Maka Rasulullah Shallallahu ‘Alaihi Wasallam
 berdoa, “Ya Allah, mohon Engkau jadikan hamba-Mu ini beserta ibunya 
dikasihi oleh sekalian orang-orang mukmin, laki-laki dan perempuan.”
Kekayaan Abu Hurairah
Di zaman Umar bin Khattab menjadi Khalifah, ia diangkat sebagai Amir di Bahrain.
Umar 
adalah orang yang sangat keras dan teliti terhadap pejabat-pejabat yang 
diangkatnya. Jika ia mengangkat seseorang, sedang ia mempunyai dua 
pasang pakaian maka sewaktu meninggalkan jabatannya nanti haruslah tetap
 mempunyai dua pasang pakaian juga, malah lebih baik kalau ia hanya 
memiliki satu pakaian saja. Apabila waktu meninggalkan jabatan itu 
terdapat tanda-tanda kekayaan, maka ia tidak akan luput dari interogasi 
Umar, sekali pun kekayaan itu berasal dari jalan yang halal yang 
dibolehkan oleh agama.
Rupanya 
sewaktu Abu Hurairah memangku jabatan sebagai kepala daerah di Bahrain, 
ia telah menyimpan harta yang berasal dari sumber yang halal. Hal ini 
diketahui oleh Umar. Karena itulah ia dipanggil untuk datang dan 
menghadap di Madinah.
Umar berkata kepada Abu Hurairah, “Hai musuh Allah dan musuh Kitab-Nya, apa engkau telah mencuri harta Allah?”
“Aku 
bukan musuh Allah dan bukan pula musuh Kitab-Nya, aku hanya menjadi 
musuh orang-orang yang memusuhi keduanya dan aku bukanlah orang yang 
mencuri harta Allah!” jawab Abu Hurairah.

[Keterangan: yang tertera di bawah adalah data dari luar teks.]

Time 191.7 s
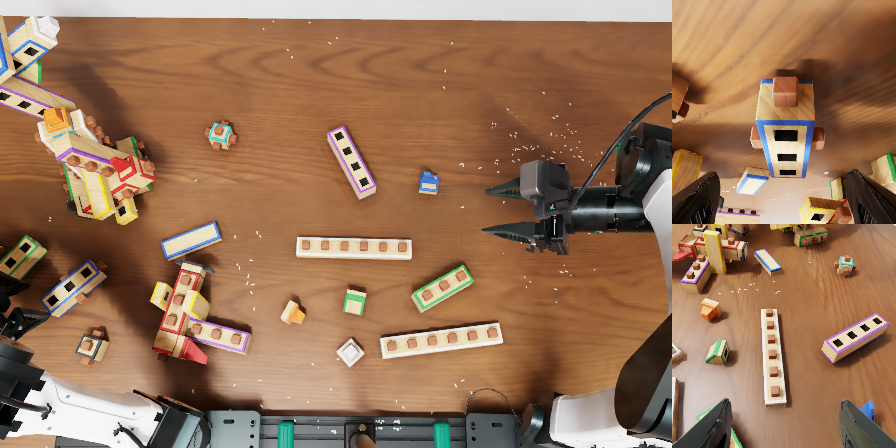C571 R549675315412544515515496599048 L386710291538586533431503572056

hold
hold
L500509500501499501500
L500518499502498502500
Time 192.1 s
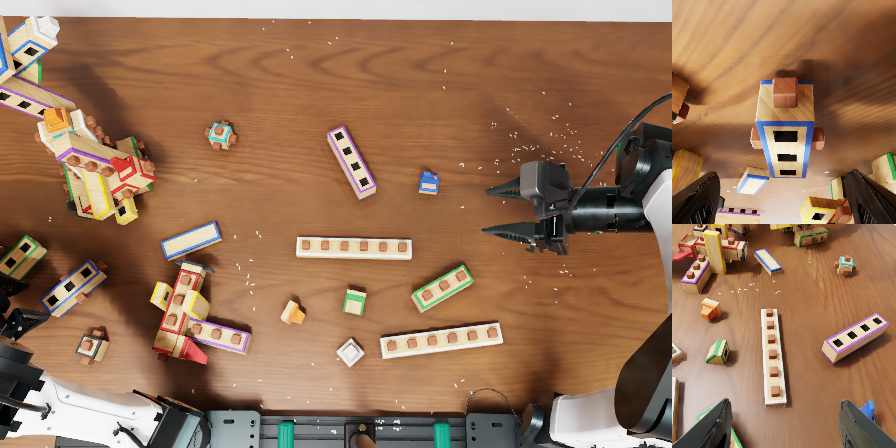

“Dari mana kau peroleh sepuluh ribu itu?” tanya  Khalifah.
“Kuda kepunyaanku beranak pinak dan pemberian orang berdatangan,” jawab Abu Hurairah.
“Kembalikan harta itu ke baitul mal,” kata Umar.
Abu 
Hurairah menyerahkan hartanya itu kepada Umar, kemudian ia mengangkat 
tangannya ke arah langit sambil berdoa, “Ya Allah, ampunilah Amirul 
Mukminin.”
Tak 
beberapa lama, Umar memanggil Abu Hurairah kembali dan menawarkan 
jabatan kepadanya di wilayah baru, tapi ditolaknya dan meminta maaf 
karena tidak dapat menerimanya.
“Kenapa, apa sebabnya?” tanya Umar.
“Agar 
kehormatanku tidak sampai tercela, hartaku tidak dirampas, punggungku 
tidak dipukuli. Dan aku takut menghukum tanpa ilmu dan bicara tanpa 
belas kasih!” jawab Abu Hurairah.
Abu Hurairah meninggal dunia dalam usia 78 tahun pada tahun ke 59 hijriyah. Ia dikebumikan di pekuburan Baqi’.
Salah seorang di antara mereka yang baru masuk Islam bertanya kepada temannya, “Kenapa Syeikh kita yang telah berpulang ke rahmatullah itu diberi gelar “Abu Hurairah” (bapak kucing)?”
 “Di waktu jahiliyah namanya dulu Abdu Syamsi, dan tatkala memeluk Islam ia diberi nama oleh Rasulullah Shallallahu ‘Alaihi Wasallam
 dengan nama Abdurrahman. Ia sangat penyayang kepada binatang, dan ia 
mempunyai seekor kucing yang selalu diberinya makan, digendongnya, 
dibersihkannya dan diberinya tempat berteduh. Kucing itu selalu 
menyertainya kemana pun ia pergi seolah-olah bayang-bayangnya. Itulah 
sebabnya ia diberi gelar “Bapak Kucing”,” jawab temannya.
Semoga Allah ridlo kepadanya dan menjadikannya ridlo kepada Allah Subhana Wa Ta’ala.